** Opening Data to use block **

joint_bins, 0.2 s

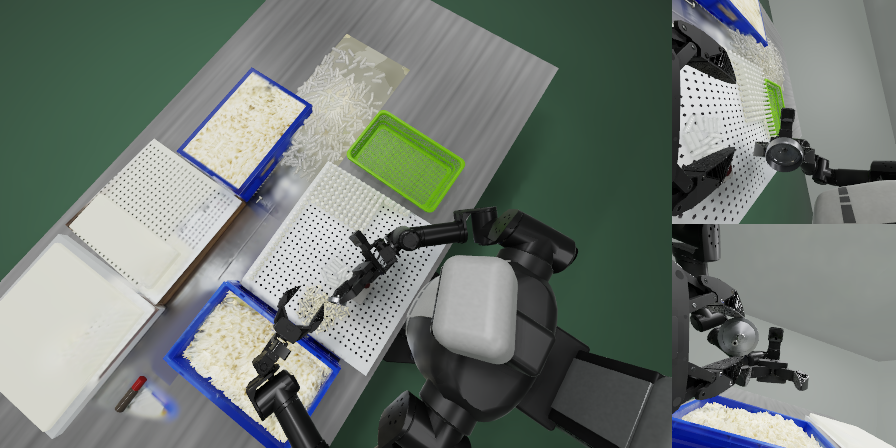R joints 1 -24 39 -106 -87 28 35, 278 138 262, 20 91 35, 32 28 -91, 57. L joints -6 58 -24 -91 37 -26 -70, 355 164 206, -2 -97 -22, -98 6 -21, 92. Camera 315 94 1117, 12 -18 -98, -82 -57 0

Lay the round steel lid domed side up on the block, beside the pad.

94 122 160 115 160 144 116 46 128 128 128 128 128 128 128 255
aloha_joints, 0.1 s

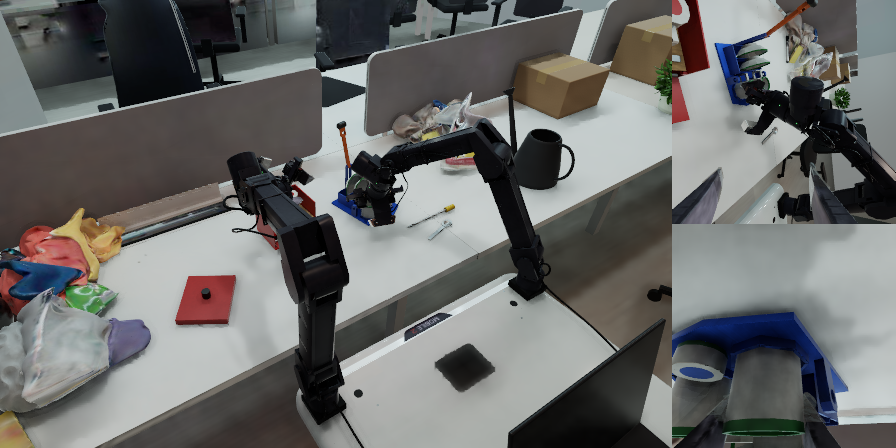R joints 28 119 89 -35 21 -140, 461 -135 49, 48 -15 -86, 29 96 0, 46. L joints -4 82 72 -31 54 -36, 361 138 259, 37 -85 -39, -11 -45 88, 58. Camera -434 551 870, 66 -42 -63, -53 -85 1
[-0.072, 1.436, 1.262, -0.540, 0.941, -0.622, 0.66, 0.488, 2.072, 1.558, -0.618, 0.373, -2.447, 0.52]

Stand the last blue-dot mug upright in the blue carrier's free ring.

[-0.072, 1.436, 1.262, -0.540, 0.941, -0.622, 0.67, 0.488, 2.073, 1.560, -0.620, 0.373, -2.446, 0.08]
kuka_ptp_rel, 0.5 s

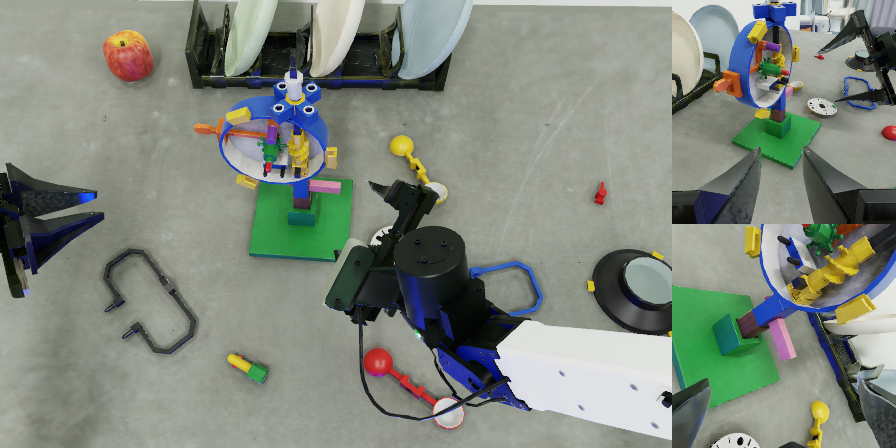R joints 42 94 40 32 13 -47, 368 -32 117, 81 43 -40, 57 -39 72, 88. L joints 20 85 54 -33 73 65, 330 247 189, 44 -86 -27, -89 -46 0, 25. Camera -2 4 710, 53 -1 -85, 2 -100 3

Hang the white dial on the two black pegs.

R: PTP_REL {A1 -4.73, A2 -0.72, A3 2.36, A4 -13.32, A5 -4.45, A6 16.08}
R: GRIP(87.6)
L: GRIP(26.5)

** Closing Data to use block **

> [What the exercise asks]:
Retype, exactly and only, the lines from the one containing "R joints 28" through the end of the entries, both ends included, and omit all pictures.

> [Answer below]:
R joints 28 119 89 -35 21 -140, 461 -135 49, 48 -15 -86, 29 96 0, 46. L joints -4 82 72 -31 54 -36, 361 138 259, 37 -85 -39, -11 -45 88, 58. Camera -434 551 870, 66 -42 -63, -53 -85 1
[-0.072, 1.436, 1.262, -0.540, 0.941, -0.622, 0.66, 0.488, 2.072, 1.558, -0.618, 0.373, -2.447, 0.52]

Stand the last blue-dot mug upright in the blue carrier's free ring.

[-0.072, 1.436, 1.262, -0.540, 0.941, -0.622, 0.67, 0.488, 2.073, 1.560, -0.620, 0.373, -2.446, 0.08]
kuka_ptp_rel, 0.5 s

R joints 42 94 40 32 13 -47, 368 -32 117, 81 43 -40, 57 -39 72, 88. L joints 20 85 54 -33 73 65, 330 247 189, 44 -86 -27, -89 -46 0, 25. Camera -2 4 710, 53 -1 -85, 2 -100 3

Hang the white dial on the two black pegs.

R: PTP_REL {A1 -4.73, A2 -0.72, A3 2.36, A4 -13.32, A5 -4.45, A6 16.08}
R: GRIP(87.6)
L: GRIP(26.5)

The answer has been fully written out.